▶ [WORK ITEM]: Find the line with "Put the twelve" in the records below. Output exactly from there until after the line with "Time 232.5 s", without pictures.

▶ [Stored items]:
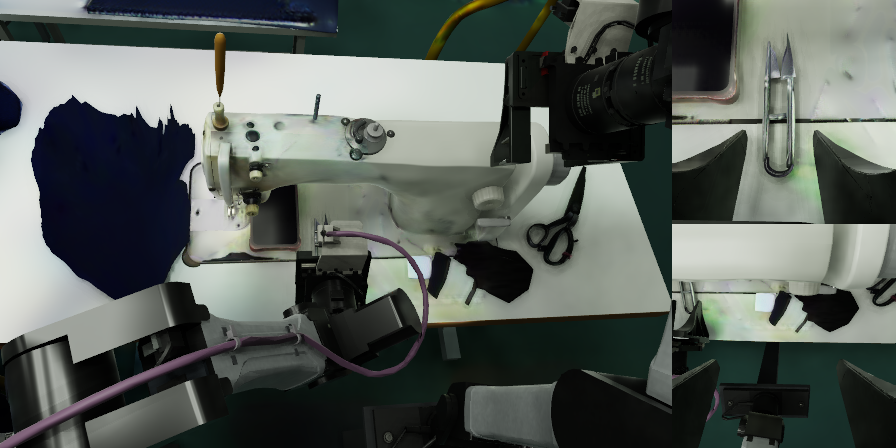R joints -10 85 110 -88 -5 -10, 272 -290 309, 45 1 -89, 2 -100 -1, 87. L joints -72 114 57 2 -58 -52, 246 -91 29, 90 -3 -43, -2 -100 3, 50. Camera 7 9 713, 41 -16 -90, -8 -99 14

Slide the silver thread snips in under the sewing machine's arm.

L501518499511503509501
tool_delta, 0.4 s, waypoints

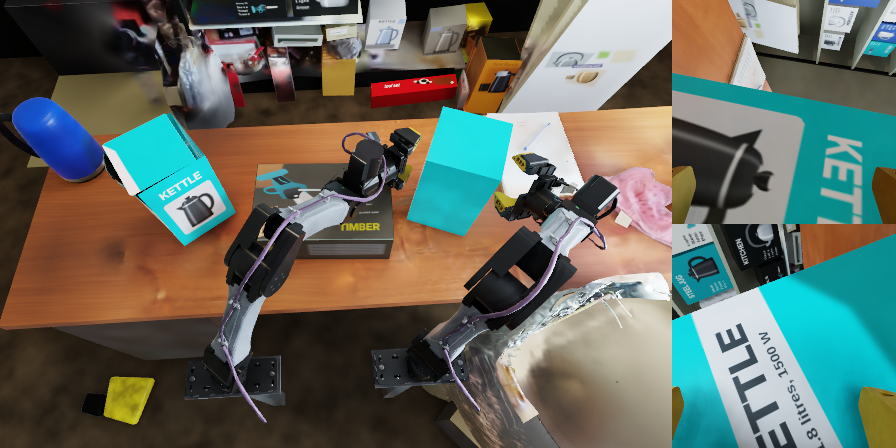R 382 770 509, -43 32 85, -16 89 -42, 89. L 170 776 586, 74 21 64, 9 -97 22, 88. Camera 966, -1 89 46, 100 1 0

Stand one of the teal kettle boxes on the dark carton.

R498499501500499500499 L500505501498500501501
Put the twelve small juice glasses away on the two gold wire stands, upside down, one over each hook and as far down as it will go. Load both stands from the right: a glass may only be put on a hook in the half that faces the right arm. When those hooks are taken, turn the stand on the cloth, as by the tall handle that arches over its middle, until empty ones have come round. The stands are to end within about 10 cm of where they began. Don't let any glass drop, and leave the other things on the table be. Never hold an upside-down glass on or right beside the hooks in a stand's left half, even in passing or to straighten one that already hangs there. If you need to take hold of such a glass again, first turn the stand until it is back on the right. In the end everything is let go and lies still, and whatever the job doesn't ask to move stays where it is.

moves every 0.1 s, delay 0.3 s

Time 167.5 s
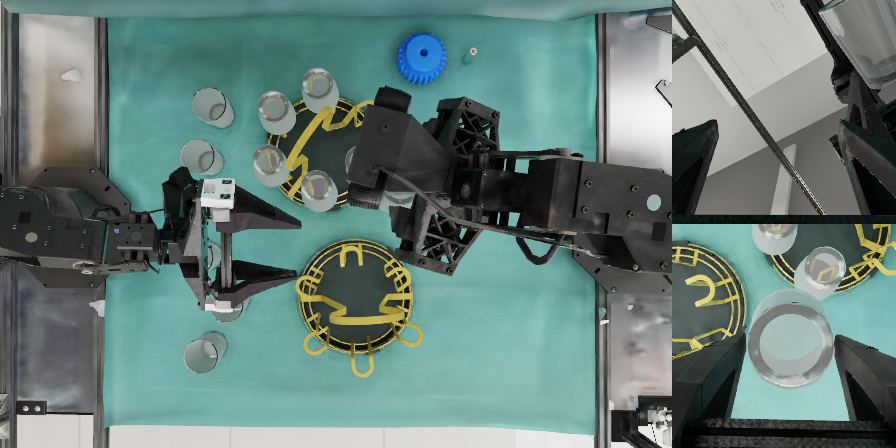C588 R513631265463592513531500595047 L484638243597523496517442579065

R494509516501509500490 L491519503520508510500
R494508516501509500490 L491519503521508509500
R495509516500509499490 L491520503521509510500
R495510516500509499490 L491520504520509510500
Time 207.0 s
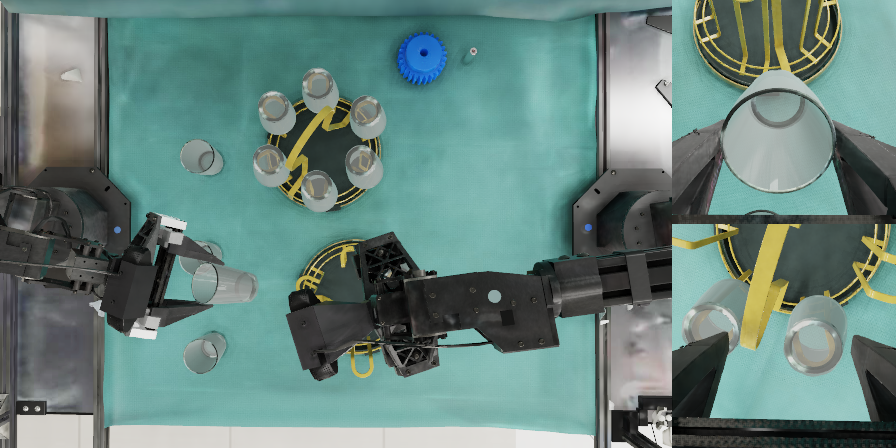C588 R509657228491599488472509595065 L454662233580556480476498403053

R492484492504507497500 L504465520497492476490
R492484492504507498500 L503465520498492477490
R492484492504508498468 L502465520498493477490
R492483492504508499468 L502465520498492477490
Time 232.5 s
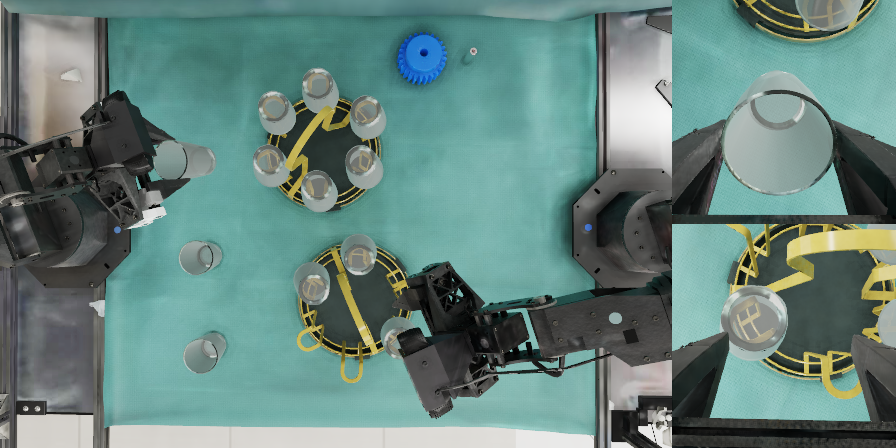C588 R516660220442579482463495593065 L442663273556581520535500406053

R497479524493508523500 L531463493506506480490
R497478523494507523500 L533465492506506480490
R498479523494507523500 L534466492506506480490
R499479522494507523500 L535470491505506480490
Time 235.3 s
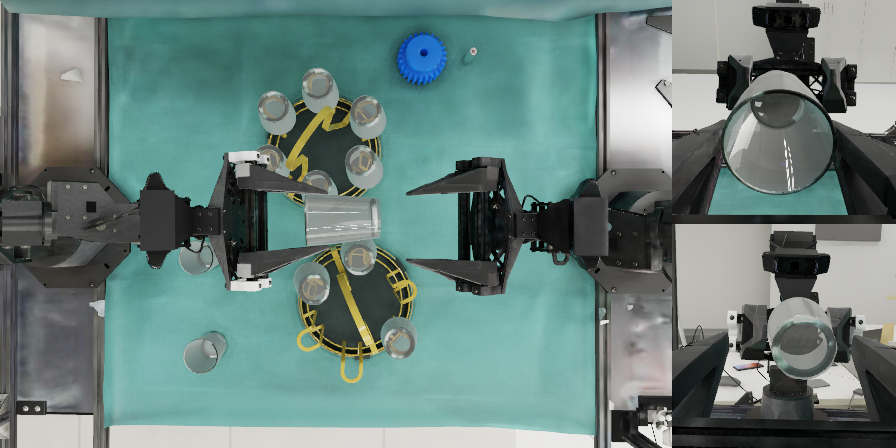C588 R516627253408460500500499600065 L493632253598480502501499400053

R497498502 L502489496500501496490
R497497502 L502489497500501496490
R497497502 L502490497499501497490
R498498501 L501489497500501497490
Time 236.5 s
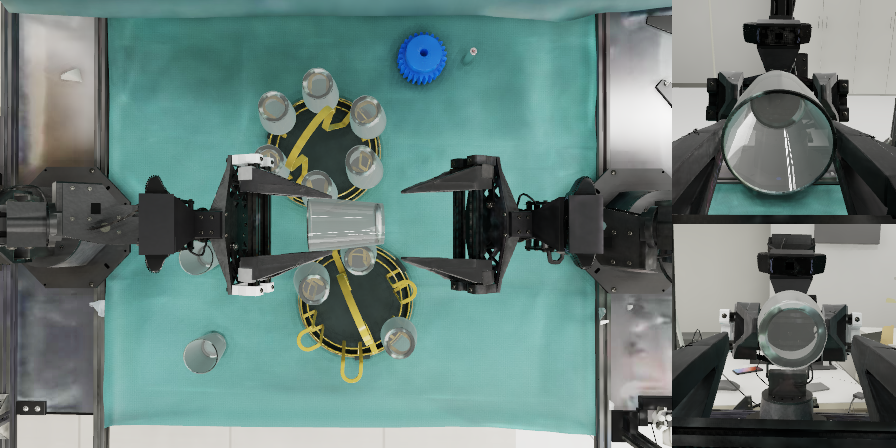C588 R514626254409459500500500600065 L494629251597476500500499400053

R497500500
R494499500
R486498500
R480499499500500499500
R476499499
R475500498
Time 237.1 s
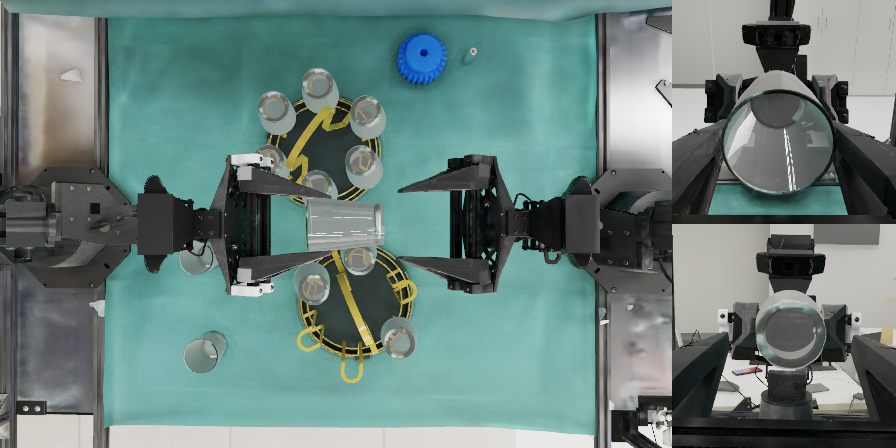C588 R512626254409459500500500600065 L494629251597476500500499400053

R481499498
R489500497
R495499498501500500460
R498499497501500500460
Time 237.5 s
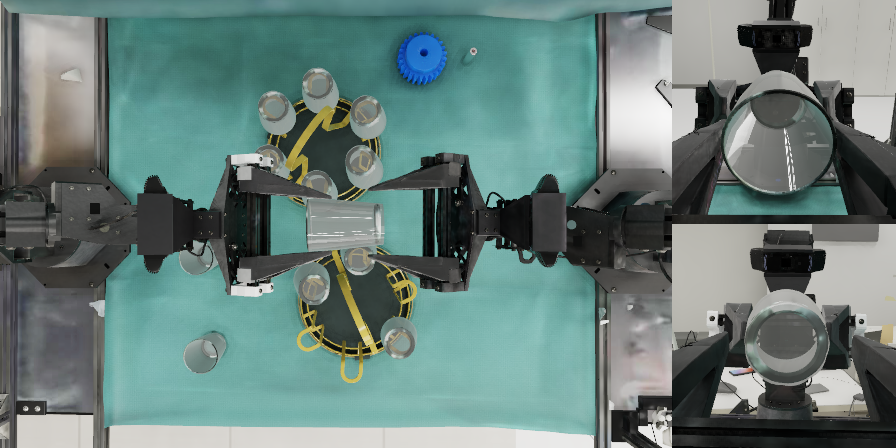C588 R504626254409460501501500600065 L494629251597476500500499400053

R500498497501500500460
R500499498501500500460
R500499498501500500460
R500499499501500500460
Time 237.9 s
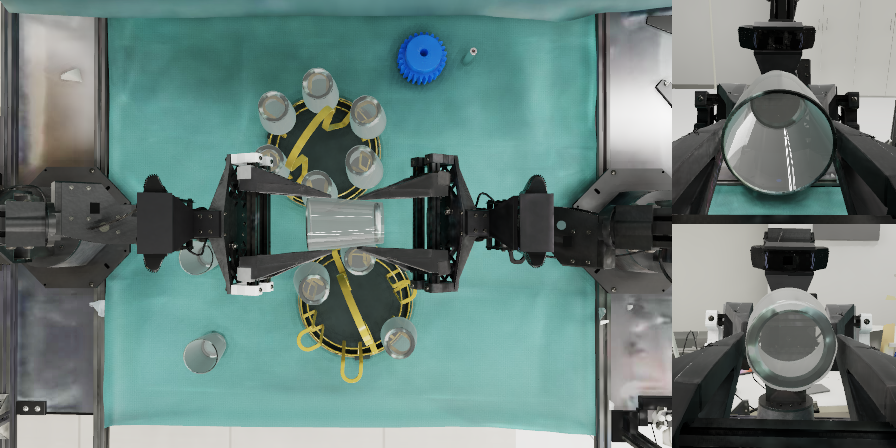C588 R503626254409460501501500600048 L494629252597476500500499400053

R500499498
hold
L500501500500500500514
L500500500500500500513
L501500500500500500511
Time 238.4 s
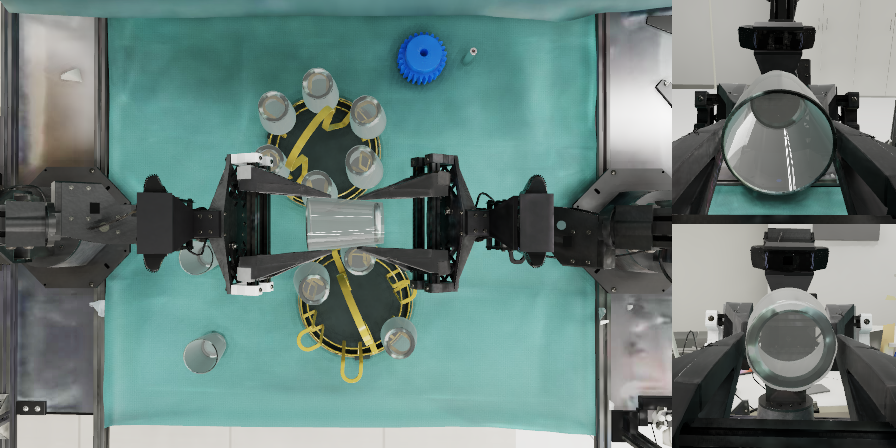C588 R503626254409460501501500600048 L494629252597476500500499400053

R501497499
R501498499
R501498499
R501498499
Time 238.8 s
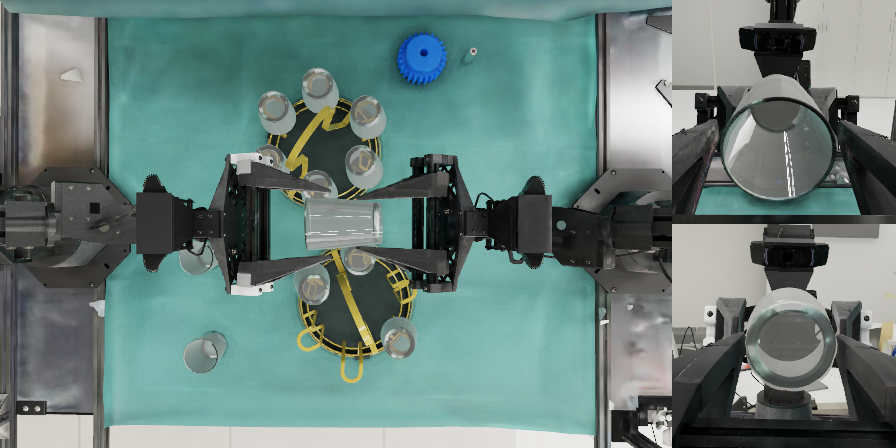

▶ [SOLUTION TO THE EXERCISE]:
Put the twelve small juice glasses away on the two gold wire stands, upside down, one over each hook and as far down as it will go. Load both stands from the right: a glass may only be put on a hook in the half that faces the right arm. When those hooks are taken, turn the stand on the cloth, as by the tall handle that arches over its middle, until empty ones have come round. The stands are to end within about 10 cm of where they began. Don't let any glass drop, and leave the other things on the table be. Never hold an upside-down glass on or right beside the hooks in a stand's left half, even in passing or to straighten one that already hangs there. If you need to take hold of such a glass again, first turn the stand until it is back on the right. In the end everything is let go and lies still, and whatever the job doesn't ask to move stays where it is.

moves every 0.1 s, delay 0.3 s

Time 167.5 s
C588 R513631265463592513531500595047 L484638243597523496517442579065

R494509516501509500490 L491519503520508510500
R494508516501509500490 L491519503521508509500
R495509516500509499490 L491520503521509510500
R495510516500509499490 L491520504520509510500
Time 207.0 s
C588 R509657228491599488472509595065 L454662233580556480476498403053

R492484492504507497500 L504465520497492476490
R492484492504507498500 L503465520498492477490
R492484492504508498468 L502465520498493477490
R492483492504508499468 L502465520498492477490
Time 232.5 s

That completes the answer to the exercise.